VerhaltenAsiaten lachen Sie niemals aus
Viele Geschäftsreisende, die sich nach Asien aufmachen, stellen fest, dass die Menschen dort viel mehr lächeln und lachen als wir. Wir empfinden das als sehr angenehm, denn auch bei uns heißt es, ein Lächeln sei die kürzeste Verbindung zwischen zwei Menschen. Allerdings gibt es in Asien auch oft Situationen, in denen wir uns fragen: Lachen die mich jetzt an oder aus?
Ein junger Mitarbeiter reist das erste Mal mit den Kollegen in die chinesische Niederlassung. Im Büro serviert ihm eine Assistentin eine Tasse Kaffee. Die fällt ihr aus der Hand und sie kippt dem Mitarbeiter den heißen Kaffee über die Oberschenkel. Daraufhin hält sie sich die Hand vor den Mund und kichert. Wie würden Sie sich in so einer Situation fühlen? Bestimmt fänden Sie das nicht lustig und wären wahrscheinlich verärgert. Würden der Assistentin Schadenfreude unterstellen und sich gedemütigt und verletzt fühlen. Doch das ist falsch gedacht: Die Assistentin lacht Sie nicht aus. Sie schämt sich vielmehr so sehr, dass sie am liebsten in den Boden versinken würde – und deshalb kichert oder lacht sie.
Durch Lachen wollen Asiaten andere schützen
Asiaten lachen oft auch dann noch, wenn es zum Streit zwischen Kollegen kommt. Stellen Sie sich vor, Sie sagen Ihrem asiatischen Kollegen einmal kräftig die Meinung. Der grinst nur und sagt „ja, ja“. Anderes Beispiel: Ein Kunde erzählte mir, sein japanischer Kollege wollte unbedingt ein Gerät bedienen, das ihm dann aber außer Kontrolle geriet und ihn in große Gefahr brachte. Der Japaner fing an, laut zu lachen.

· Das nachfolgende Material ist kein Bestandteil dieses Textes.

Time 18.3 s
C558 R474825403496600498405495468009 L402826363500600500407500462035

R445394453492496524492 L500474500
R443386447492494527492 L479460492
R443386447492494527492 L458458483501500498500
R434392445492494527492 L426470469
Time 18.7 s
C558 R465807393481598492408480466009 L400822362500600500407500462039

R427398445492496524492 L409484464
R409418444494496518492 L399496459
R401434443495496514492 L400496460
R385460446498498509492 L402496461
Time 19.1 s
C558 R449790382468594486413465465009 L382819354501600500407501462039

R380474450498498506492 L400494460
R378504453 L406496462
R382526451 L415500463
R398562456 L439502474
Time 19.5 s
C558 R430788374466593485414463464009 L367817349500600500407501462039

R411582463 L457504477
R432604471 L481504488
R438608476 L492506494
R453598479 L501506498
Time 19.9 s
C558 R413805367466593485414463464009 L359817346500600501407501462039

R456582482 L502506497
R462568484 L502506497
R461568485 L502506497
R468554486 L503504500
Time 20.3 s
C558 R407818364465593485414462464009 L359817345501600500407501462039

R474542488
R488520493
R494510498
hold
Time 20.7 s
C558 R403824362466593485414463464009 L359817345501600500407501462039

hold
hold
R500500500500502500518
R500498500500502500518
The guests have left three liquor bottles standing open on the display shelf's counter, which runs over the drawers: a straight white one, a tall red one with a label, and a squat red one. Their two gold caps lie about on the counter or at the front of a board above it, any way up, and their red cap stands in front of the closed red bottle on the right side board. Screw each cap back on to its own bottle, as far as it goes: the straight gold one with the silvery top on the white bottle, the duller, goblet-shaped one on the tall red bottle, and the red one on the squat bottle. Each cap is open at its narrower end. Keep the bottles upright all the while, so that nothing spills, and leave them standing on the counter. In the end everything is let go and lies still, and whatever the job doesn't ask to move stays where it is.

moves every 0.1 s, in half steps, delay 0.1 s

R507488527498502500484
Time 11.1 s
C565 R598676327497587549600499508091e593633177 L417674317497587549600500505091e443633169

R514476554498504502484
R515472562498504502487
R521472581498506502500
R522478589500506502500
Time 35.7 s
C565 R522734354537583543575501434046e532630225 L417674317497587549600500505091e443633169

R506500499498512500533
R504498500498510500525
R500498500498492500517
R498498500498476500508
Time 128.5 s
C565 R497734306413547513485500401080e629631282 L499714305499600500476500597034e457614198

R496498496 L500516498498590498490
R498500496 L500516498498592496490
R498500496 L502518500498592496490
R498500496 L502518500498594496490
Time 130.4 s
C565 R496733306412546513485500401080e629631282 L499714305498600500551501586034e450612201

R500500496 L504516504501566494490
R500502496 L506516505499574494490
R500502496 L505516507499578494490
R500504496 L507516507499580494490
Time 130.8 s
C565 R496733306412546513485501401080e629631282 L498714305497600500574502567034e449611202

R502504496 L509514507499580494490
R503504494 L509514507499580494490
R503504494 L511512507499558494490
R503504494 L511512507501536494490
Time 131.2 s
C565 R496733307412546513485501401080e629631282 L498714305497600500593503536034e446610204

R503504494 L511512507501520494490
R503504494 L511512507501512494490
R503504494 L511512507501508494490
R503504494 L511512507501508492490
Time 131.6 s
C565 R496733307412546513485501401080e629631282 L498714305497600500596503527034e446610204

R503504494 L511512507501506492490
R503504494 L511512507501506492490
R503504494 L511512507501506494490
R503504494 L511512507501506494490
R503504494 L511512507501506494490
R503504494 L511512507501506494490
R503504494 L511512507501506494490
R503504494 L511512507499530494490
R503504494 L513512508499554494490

Asiaten lachen oft. Sie lachen, wenn sie sich freuen, wenn sie sich schämen, wenn sie Angst haben oder wenn sie traurig sind. Diese Verhaltensweise, ebenso wie ein freundliches Gesicht, ist eine Maske, um den anderen zu schützen. Das Credo lautet: Der gebildete Mensch belästigt niemanden mit seinen Gefühlen. Die Logik dahinter: Was bewirke ich, wenn ich den anderen zeige, dass ich traurig bin? Sie werden auch traurig, doch helfen können sie mir nicht. Warum sollte ich sie also durch meine Gefühle traurig machen?
Lächeln ist ein Zeichen von Bildung
Eine Weisheit aus Japan lautet: „Wer lächelt, statt zu toben, ist immer der Sieger.“ In angespannten Situationen im Geschäftsleben ist Schreien und Toben also keine geeignete Reaktion. Im Gegenteil: Sie beleidigen Ihr Gegenüber zusätzlich, nehmen ihm das Gesicht und verlieren selbst das Gesicht. Sie werden als ungebildet und unzivilisiert empfunden.
Doch natürlich können Asiaten Menschen aus westlichen Ländern nicht sagen, sie sollten freundlicher sein, um die bösen Geister abzuhalten. Man will ja nicht als abergläubisch und damit rückständig gelten. Zudem hätten viele Menschen aus unserem Kulturkreis keine Hemmungen, die Asiaten bei diesem Thema auszulachen.
Jene hingegen lachen ihr Gegenüber niemals aus, selbst in Situationen, in denen wir Lachen nicht angemessen finden. Unterstellen Sie Ihren asiatischen Geschäftspartnern oder Mitarbeitern also niemals Schadenfreude, sonst kann Ihr Asiengeschäft ganz schön stressig werden. Diesen Stress machen Sie sich in Wahrheit aber nur selbst – und das unnötigerweise.
Lächeln als Lebenseinstellung
Lächeln Sie stattdessen selbst mehr! Dies gilt besonders in angespannten oder kritischen Situationen wie etwa bei Verhandlungen. Wenn Sie aber ernst sind, weil Sie sich zum Beispiel auf eine Arbeit konzentrieren, werten asiatische Kollegen diesen Gesichtsausdruck als böse – und haben ein schlechtes Gewissen, denn sie suchen die Ursache dafür in ihrem eigenen Verhalten.
Vielleicht kann auch für uns eine asiatische Lebensweisheit hilfreich sein, die mittlerweile sogar westliche Wissenschaften proklamieren: Ereignisse haben nur die Bedeutung, die wir ihnen geben. Deshalb erachten viele Asiaten das Glas auch eher als halb voll als halb leer. „Fully trust, there will always be a good solution“, riet mir neulich ein indischer Kollege. Eine ermutigende Aussicht.